Homework Equations: (Uncertainty in x)*(Uncertainty in momentum in x) >= hbar/2
hbar=h/(2*pi)

I know Heisenburg's Uncertainty Principle states that there has to be a minimum amount of uncertainty. Where the minimum uncertainty is hbar/2.

My attempt at the solution

Uncertainty in x = 28E-12 m (Turn pm into m)
h=6.63E-34 (constant)
hbar=1.05519E-34 (constant)
hbar/2 = 5.275986363E-35 (constant)

Since the formula is
(Uncertainty in x)*(Uncertainty in momentum in x) >= hbar/2
and that it is asking for the minimum uncertainty, therefor minimum amount of uncertainty would be when it is hbar/2
(Uncertainty in x)*(Uncertainty in momentum in x) = hbar/2

So to calculate uncertainty in momentum
(Uncertainty in momentum in x)= (hbar/2)/(Uncertainty in x)

The answer I got is 1.884280844E-24
However this is wrong.
The only thing I can think of is that I got my magnitudes wrong? 28 pm should be 28E-12 m correct?
Im terribly sorry. I know this should be a simple question but I cannot figure out what is wrong with my calculations.
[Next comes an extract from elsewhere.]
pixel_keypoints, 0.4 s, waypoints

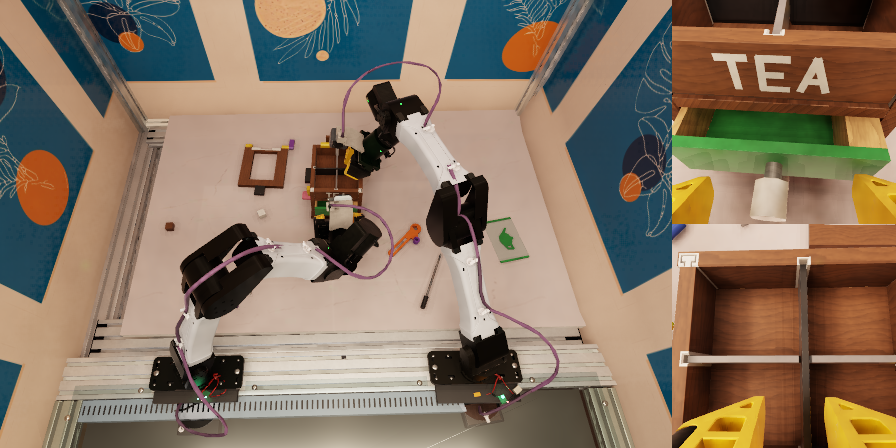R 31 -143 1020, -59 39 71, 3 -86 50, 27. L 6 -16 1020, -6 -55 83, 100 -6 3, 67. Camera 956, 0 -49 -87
Assistance would be much appreciated.
Thank you.

Edit : Disclaimer I know this is on the homework forum but I need to tell you this homework is graded. I am sorry if I should not post this if it has to be graded

Why do you think it is wrong?

Note that you have a lot of (unjustifiable) significant figures in your answer.

PeroK said:
Why do you think it is wrong?

Note that you have a lot of (unjustifiable) significant figures in your answer.

I don't quite understand what you mean by unjustifiable. Sorry english isn't my strong language. But Ill try to explain what I think is wrong

Most likely it is the significant figure section.
The answer wants it in Ns, so I changed pm to m. (28 pm to (28E-12 m or 2.8E-11 m))
Used the Js form of h instead of eVs (h = 6.63x10^34 Js)
So they are all in standard units and I am not using the wrong numbers
I tried to check whether i misunderstood pm as picometers, when its supposed to be something else but the only alternative was P for peta (10E15), which I doubt is the case.
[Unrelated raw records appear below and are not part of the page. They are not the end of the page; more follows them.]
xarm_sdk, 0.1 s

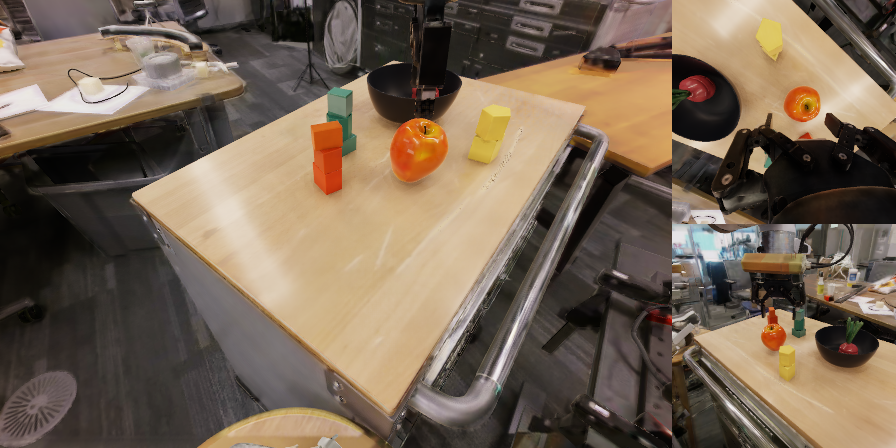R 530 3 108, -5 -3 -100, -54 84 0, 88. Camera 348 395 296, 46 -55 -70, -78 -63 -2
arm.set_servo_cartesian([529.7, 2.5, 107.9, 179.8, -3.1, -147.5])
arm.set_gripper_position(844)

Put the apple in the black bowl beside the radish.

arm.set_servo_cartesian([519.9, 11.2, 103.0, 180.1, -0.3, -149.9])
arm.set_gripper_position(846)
I don't think I am misunderstanding it, as it tells us the minimum amount of uncertainty. So taking the lowest possible value, hbar/2 should be the minumum.

Ng Yau Ming said:
I don't quite understand what you mean by unjustifiable. Sorry english isn't my strong language. But Ill try to explain what I think is wrong

Most likely it is the significant figure section.
The answer wants it in Ns, so I changed pm to m. (28 pm to (28E-12 m or 2.8E-11 m))
Used the Js form of h instead of eVs (h = 6.63x10^34 Js)
So they are all in standard units and I am not using the wrong numbers
I tried to check whether i misunderstood pm as picometers, when its supposed to be something else but the only alternative was P for peta (10E15), which I doubt is the case.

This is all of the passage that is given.